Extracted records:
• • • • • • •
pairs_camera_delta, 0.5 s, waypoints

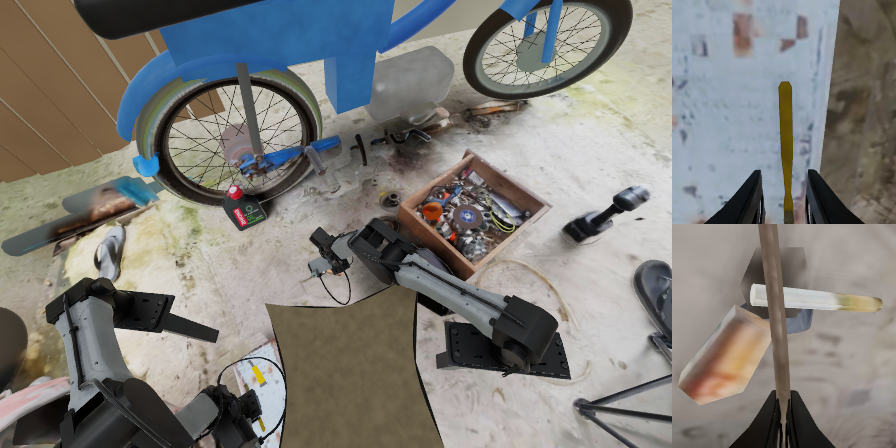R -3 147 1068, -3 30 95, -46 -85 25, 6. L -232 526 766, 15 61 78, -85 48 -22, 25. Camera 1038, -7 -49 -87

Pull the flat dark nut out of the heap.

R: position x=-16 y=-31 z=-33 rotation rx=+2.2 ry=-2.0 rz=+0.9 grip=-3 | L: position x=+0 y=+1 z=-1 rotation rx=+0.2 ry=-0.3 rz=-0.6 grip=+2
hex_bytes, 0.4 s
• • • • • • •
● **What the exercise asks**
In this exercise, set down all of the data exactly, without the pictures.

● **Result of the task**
pairs_camera_delta, 0.5 s, waypoints

R -3 147 1068, -3 30 95, -46 -85 25, 6. L -232 526 766, 15 61 78, -85 48 -22, 25. Camera 1038, -7 -49 -87

Pull the flat dark nut out of the heap.

R: position x=-16 y=-31 z=-33 rotation rx=+2.2 ry=-2.0 rz=+0.9 grip=-3 | L: position x=+0 y=+1 z=-1 rotation rx=+0.2 ry=-0.3 rz=-0.6 grip=+2
hex_bytes, 0.4 s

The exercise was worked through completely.